127 Em resumo, o relator Ary Kara rejeitou o texto proveniente do Senado que não estabelecia nenhuma restrição à participação do município. Mais uma vez preferiu retornar à decisão que havia sido tomada na Câmara dos Deputados durante a primeira fase de tramitação na casa. Ao tomar essa decisão, voltou a condicionar a participação dos municípios no SNT à obediência a critérios estabelecidos pelo CONTRAN, conforme o artigo 321.

Em julho de 1997, iniciaram-se as discussões em torno do substitutivo com as alterações derivadas do trabalho do relator Ary Kara.

Assim como no Senado, o relator manifestou preocupação com pressão da imprensa pela demora na aprovação do novo código. Em suas palavras, “A nação reclama pela votação desse projeto e o seu adiamento deixará esta casa em situação difícil perante a imprensa e a comunidade brasileira, pois estamos mexendo com vidas” (DCD, 24 jul 1997, p. 21329). Novamente, os elevados índices de fatalidade foram apontados como indicadores da necessidade de aprovação do texto.

Durante a reunião, não houve nenhuma manifestação desfavorável ao texto do Senado ou as alterações promovida pelo relator quanto à repartição de competências entre união, estados e municípios. Uma vez que tais alterações representaram a retomada do que já havia sido decidido na Câmara, nenhum dos deputados expressou descontentamento com o texto. Tanto o deputado Nílson Gibson, que na primeira fase de tramitação na Câmara foi um dos opositores à descentralização, quanto deputados favoráveis a descentralização concordaram com o texto.
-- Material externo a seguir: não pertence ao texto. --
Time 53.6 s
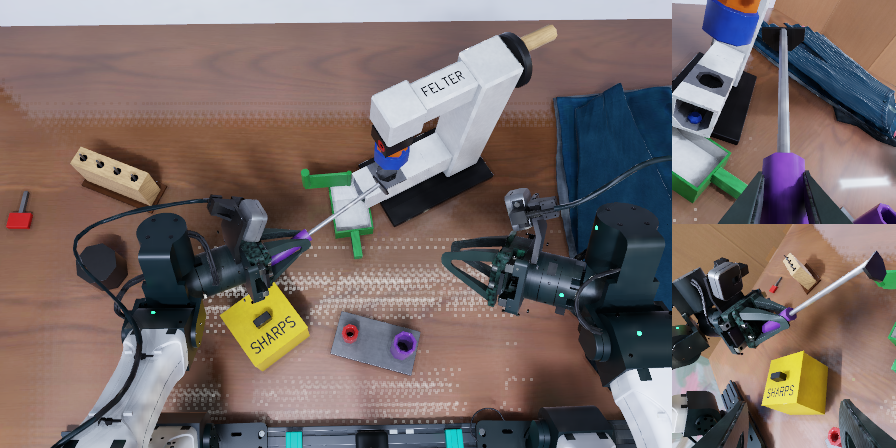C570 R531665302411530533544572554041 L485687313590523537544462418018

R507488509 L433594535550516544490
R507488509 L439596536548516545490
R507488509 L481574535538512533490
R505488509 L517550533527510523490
Devido à necessidade de votação de emendas constitucionais, a votação do código na Câmara foi adiada por três vezes, realizando-se somente em setembro de 1997. Quando se considera a totalidade do código, com a diversidade de problemas e soluções que estavam na agenda de decisão, a votação foi repleta de debates e controvérsias. Porém, quando se considera a atenção dada à descentralização administrativa, um dos pontos mais polêmicos ao longo de todo o processo decisório, nenhuma disputa ocorreu na votação. Todas elas já haviam sido travadas ao longo da trajetória no Congresso Nacional.

Quanto aos itens relacionados à descentralização administrativa, o texto aprovado foi quase que inteiramente aquele enviado ao Senado Federal em 1994, o PL 3.710-B de 1993, com algumas alterações realizadas no Senado e que não foram rejeitadas pelo relator Ary Kara do PMDB-SP, que foram: 1) as sete competências municipais inseridas no Senado e 2) a retirada do parágrafo que atribuía aos estados a responsabilidade pela gestão do trânsito urbano, mediante convênio com os municípios, enquanto os municípios não se integrassem ao

128 sistema; 3) a competência atribuída aos estados de fornecer, aos órgãos e entidades executivos de trânsito e rodoviários municipais os dados cadastrais dos veículos registrados e dos condutores habilitados, para fins de imposição e notificação de penalidades e de arrecadação de multas nas áreas de suas competências.

O projeto de lei foi remetido à presidência para sanção ainda em setembro de 1997, sendo sancionado pelo Presidente da República em 23 de setembro de 1997, transformando-se na Lei nº 9.503 de 1997, acompanhada da respectiva mensagem de veto nº 1.056.